- Born: Michael Zane Gordon April 4, 1941 Minneapolis, Minnesota, U.S.
- Died: January 9, 2024 (aged 82) Woodland Hills, California, U.S.
- Occupation: Screenwriter

= Michael Z. Gordon =

American musician and songwriter (1941–2025)

Michael Zane Gordon (April 4, 1941 – January 9, 2024) was an American screenwriter, producer, musician and composer.

==Early life==
Gordon was born in Minneapolis, Minnesota on April 4, 1941, and grew up in Rapid City, South Dakota. He has two sisters. He and his family moved to Glendale, California in 1957, and moved to Los Angeles, California shortly thereafter. Gordon graduated from Fairfax High School in 1958.

==Music career==
Gordon, a self-taught musician, formed his first rock band, the Marketts (originally spelled "Mar-Kets"), in 1961. Gordon wrote and co-produced the band's first hit song, "Surfer's Stomp," shortly after the group was formed. In 1961 the band signed with co-producer Joe Saraceno under the Warner Bros. label.
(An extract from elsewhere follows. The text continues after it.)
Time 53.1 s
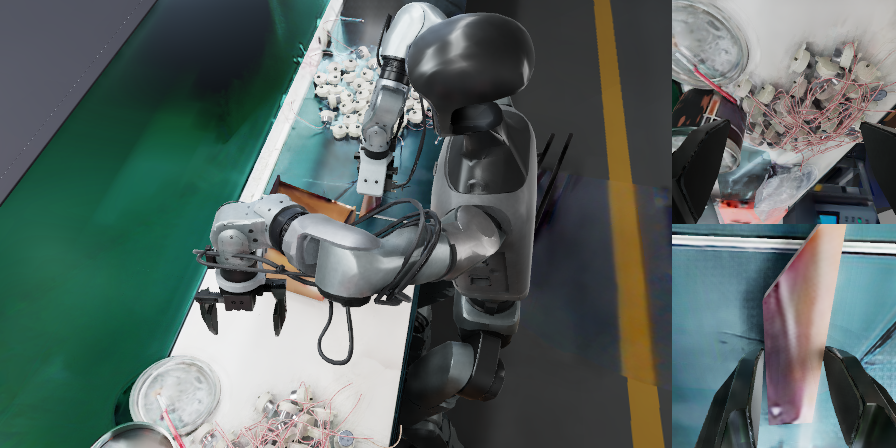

Gordon formed his second band, the Routers, in 1962. The Routers and the Marketts were contemporaries and Gordon worked with both groups over the same time period using different musicians for each group. The Routers are best known for their 1962 hit, "Let's Go (Pony)."
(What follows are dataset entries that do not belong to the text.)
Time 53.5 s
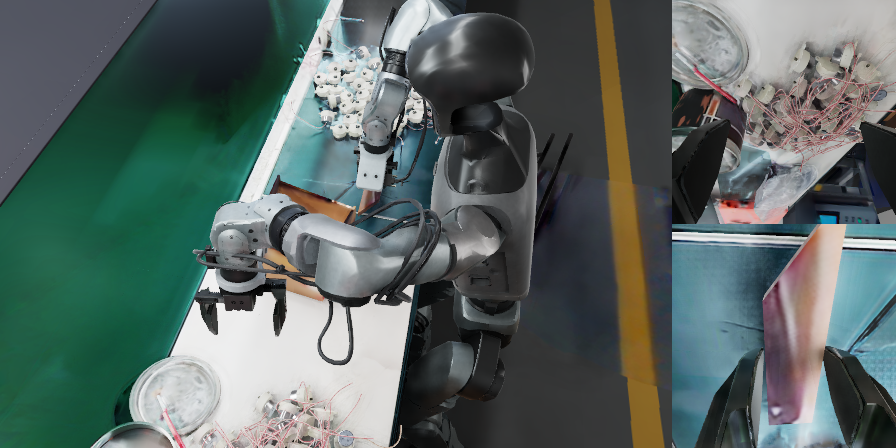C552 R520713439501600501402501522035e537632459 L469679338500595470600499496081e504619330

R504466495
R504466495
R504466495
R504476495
While on tour with the Routers, Gordon wrote the Marketts' first release on the Warner Bros. label, "Outer Limits" (later changed to "Out of Limits" for legal reasons). The song sold over a million copies, topped the charts on stations nationwide, and earned Gordon a BMI award. "Out of Limits" is a popular choice for TV and film soundtracks; it can be heard in Pulp Fiction (1994), Slayground (1983), The Outsiders (1983) and Mafioso: The Father, the Son, (2004). The Marketts' music is also credited on "Saturday Night Live," The Name of the Game is Kill (1968), A Killing on Brighton Beach (2009), and Dirty Little Trick (2011), among others.

Following his touring career with the Marketts and the Routers, Gordon returned to Hollywood in 1966 and teamed up with Jimmy Griffin. Together they wrote more than sixty songs, with 51 of them being recorded by hit artists of the 1960s. These songs include "Love Machine" and Ed Ames' "Apologize," which earned Gordon his second BMI award. Gordon is credited on 179 songs in the BMI catalogue. His songs have been recorded by artists such Cher, the Standells, Lesley Gore, Gary Lewis, and Brian Hyland. Gordon's songs – particularly "Surfer's Stomp," "Let's Go" and "Out of Limits" – have appeared in a variety of television shows and movies, including The Outsiders and Pulp Fiction, among others.

While filming an upcoming documentary entitled Out of Limits: The Michael Z. Gordon Story on his life and career, the filmmakers discovered an untitled and unrecorded piece of sheet music Gordon had written in 1963. The song was taken into the studio and recorded in a session supervised by Gordon. The session was filmed for the documentary and the resulting song (which was subsequently titled "1963") will be released in conjunction with the film, making the length of time between the writing and release of the song 55 years.

==Film career==
Gordon is also known for his work in film and television production. He has credits as film producer, composer, musical producer, and screenwriter. With respect to project selection, Gordon remarks, "I think that it is important for the industry to know that I just don't do any film that comes along. I try to do meaningful films that may not be financially successful, but receive critical acclaim." Gordon notes, "Not every project is going to be a big success. But if people walk away and say 'that was a well-made movie,' then I'm happy."

Gordon's film and television music credits include
The Outsiders re-release (2005),
21 Jump Street (1987),
Married... with Children (1987),
The Wonder Years (1988),
Angels in the Endzone (1997),
From the Earth to the Moon (1998), and
Mafioso: The Father, The Son (2004).

His screenwriting credits include
Mafiosa (TV series, 2006),
Slaughter Creek (2011), and Dirty Little Trick (2011).

Production credits include Narc (2002) starring Ray Liotta and Jason Patric;
In Enemy Hands (2004) starring William Macy and Lauren Holly;
Shortcut to Happiness (2004), starring Anthony Hopkins, Alec Baldwin, Jennifer Love Hewitt and Dan Aykroyd;
Mafioso: The Father, The Son (2004);
Silent Partner (2005), starring Tara Reid and Nick Moran;
Shattered (2008);
Jack and Jill vs. the World (2008), starring Freddie Prinze Jr., Taryn Manning and Peter Stebbings.

==Personal life and death==
Gordon resided in the Los Angeles area. He died in Woodland Hills, California on January 9, 2024, at the age of 82.